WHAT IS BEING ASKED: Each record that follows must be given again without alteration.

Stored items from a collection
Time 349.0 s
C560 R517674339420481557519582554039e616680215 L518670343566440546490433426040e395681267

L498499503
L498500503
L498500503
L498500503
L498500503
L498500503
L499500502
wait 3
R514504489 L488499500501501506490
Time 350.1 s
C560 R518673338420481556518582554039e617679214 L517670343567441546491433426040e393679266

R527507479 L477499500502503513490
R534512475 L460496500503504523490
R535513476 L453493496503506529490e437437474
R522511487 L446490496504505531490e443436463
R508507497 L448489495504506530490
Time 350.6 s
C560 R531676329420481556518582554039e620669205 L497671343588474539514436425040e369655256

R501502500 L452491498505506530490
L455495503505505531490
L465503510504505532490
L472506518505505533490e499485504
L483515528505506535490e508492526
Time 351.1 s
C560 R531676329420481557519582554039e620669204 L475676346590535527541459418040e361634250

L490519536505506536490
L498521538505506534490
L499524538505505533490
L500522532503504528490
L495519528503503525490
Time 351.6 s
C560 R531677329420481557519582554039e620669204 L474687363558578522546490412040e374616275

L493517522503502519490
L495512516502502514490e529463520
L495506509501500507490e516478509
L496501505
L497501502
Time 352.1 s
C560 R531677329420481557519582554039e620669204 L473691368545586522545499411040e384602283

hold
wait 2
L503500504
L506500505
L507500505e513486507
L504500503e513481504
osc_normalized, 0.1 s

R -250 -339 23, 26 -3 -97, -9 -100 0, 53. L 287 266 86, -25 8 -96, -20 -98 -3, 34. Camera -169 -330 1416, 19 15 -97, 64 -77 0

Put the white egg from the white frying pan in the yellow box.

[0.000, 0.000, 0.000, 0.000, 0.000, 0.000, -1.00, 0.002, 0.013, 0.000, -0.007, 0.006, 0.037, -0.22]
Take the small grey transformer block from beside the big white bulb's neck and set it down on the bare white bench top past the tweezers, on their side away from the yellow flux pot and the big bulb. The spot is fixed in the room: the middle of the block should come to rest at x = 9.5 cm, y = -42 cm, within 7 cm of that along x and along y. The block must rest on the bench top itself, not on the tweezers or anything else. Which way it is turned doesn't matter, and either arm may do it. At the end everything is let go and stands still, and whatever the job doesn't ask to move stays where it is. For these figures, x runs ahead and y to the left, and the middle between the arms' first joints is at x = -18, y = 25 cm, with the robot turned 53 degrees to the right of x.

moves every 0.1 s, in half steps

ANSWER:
Time 349.0 s
C560 R517674339420481557519582554039e616680215 L518670343566440546490433426040e395681267

L498499503
L498500503
L498500503
L498500503
L498500503
L498500503
L499500502
wait 3
R514504489 L488499500501501506490
Time 350.1 s
C560 R518673338420481556518582554039e617679214 L517670343567441546491433426040e393679266

R527507479 L477499500502503513490
R534512475 L460496500503504523490
R535513476 L453493496503506529490e437437474
R522511487 L446490496504505531490e443436463
R508507497 L448489495504506530490
Time 350.6 s
C560 R531676329420481556518582554039e620669205 L497671343588474539514436425040e369655256

R501502500 L452491498505506530490
L455495503505505531490
L465503510504505532490
L472506518505505533490e499485504
L483515528505506535490e508492526
Time 351.1 s
C560 R531676329420481557519582554039e620669204 L475676346590535527541459418040e361634250

L490519536505506536490
L498521538505506534490
L499524538505505533490
L500522532503504528490
L495519528503503525490
Time 351.6 s
C560 R531677329420481557519582554039e620669204 L474687363558578522546490412040e374616275

L493517522503502519490
L495512516502502514490e529463520
L495506509501500507490e516478509
L496501505
L497501502
Time 352.1 s
C560 R531677329420481557519582554039e620669204 L473691368545586522545499411040e384602283

hold
wait 2
L503500504
L506500505
L507500505e513486507
L504500503e513481504
osc_normalized, 0.1 s

R -250 -339 23, 26 -3 -97, -9 -100 0, 53. L 287 266 86, -25 8 -96, -20 -98 -3, 34. Camera -169 -330 1416, 19 15 -97, 64 -77 0

Put the white egg from the white frying pan in the yellow box.

[0.000, 0.000, 0.000, 0.000, 0.000, 0.000, -1.00, 0.002, 0.013, 0.000, -0.007, 0.006, 0.037, -0.22]
Take the small grey transformer block from beside the big white bulb's neck and set it down on the bare white bench top past the tweezers, on their side away from the yellow flux pot and the big bulb. The spot is fixed in the room: the middle of the block should come to rest at x = 9.5 cm, y = -42 cm, within 7 cm of that along x and along y. The block must rest on the bench top itself, not on the tweezers or anything else. Which way it is turned doesn't matter, and either arm may do it. At the end everything is let go and stands still, and whatever the job doesn't ask to move stays where it is. For these figures, x runs ahead and y to the left, and the middle between the arms' first joints is at x = -18, y = 25 cm, with the robot turned 53 degrees to the right of x.

moves every 0.1 s, in half steps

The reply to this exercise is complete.